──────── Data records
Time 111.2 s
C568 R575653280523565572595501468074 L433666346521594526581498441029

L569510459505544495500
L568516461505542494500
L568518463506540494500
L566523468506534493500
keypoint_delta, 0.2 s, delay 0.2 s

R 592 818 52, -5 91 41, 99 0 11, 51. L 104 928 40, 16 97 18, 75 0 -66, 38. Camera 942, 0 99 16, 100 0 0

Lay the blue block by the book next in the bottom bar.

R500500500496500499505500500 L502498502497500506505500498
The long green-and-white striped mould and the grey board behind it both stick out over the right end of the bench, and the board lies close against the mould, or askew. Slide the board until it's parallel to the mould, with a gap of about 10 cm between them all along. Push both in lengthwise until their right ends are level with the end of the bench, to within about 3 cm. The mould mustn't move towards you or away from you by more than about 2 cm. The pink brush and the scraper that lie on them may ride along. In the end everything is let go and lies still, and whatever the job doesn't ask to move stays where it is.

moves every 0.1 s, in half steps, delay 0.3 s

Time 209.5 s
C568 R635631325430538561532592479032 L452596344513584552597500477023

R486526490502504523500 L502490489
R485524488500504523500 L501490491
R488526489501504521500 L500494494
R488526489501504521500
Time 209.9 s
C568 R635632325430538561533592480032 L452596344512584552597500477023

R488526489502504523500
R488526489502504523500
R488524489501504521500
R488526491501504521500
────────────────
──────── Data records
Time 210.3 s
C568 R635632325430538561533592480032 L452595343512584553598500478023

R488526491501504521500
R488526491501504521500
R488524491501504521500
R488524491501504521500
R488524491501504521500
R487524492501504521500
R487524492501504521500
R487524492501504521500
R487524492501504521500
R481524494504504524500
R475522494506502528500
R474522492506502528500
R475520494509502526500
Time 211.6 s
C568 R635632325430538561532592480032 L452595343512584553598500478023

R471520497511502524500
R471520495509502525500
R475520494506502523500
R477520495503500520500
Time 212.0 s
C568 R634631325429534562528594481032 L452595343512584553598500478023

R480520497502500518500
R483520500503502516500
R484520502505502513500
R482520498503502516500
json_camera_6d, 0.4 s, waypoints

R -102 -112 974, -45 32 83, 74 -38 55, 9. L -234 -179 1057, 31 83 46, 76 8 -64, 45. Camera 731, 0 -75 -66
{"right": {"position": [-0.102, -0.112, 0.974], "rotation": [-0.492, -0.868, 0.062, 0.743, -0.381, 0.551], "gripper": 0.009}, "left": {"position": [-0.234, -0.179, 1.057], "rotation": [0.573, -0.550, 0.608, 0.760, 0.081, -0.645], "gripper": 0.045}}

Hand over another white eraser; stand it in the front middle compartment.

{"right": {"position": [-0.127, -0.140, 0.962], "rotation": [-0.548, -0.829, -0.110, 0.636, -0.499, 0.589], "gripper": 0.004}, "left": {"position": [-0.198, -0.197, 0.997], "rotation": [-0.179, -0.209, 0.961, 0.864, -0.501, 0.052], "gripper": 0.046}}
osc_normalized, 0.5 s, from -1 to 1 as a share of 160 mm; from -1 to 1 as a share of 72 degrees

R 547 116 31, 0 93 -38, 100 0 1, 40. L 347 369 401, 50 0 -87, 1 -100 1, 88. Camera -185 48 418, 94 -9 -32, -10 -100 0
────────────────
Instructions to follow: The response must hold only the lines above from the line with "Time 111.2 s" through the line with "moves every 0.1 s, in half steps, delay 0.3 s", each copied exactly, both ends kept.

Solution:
Time 111.2 s
C568 R575653280523565572595501468074 L433666346521594526581498441029

L569510459505544495500
L568516461505542494500
L568518463506540494500
L566523468506534493500
keypoint_delta, 0.2 s, delay 0.2 s

R 592 818 52, -5 91 41, 99 0 11, 51. L 104 928 40, 16 97 18, 75 0 -66, 38. Camera 942, 0 99 16, 100 0 0

Lay the blue block by the book next in the bottom bar.

R500500500496500499505500500 L502498502497500506505500498
The long green-and-white striped mould and the grey board behind it both stick out over the right end of the bench, and the board lies close against the mould, or askew. Slide the board until it's parallel to the mould, with a gap of about 10 cm between them all along. Push both in lengthwise until their right ends are level with the end of the bench, to within about 3 cm. The mould mustn't move towards you or away from you by more than about 2 cm. The pink brush and the scraper that lie on them may ride along. In the end everything is let go and lies still, and whatever the job doesn't ask to move stays where it is.

moves every 0.1 s, in half steps, delay 0.3 s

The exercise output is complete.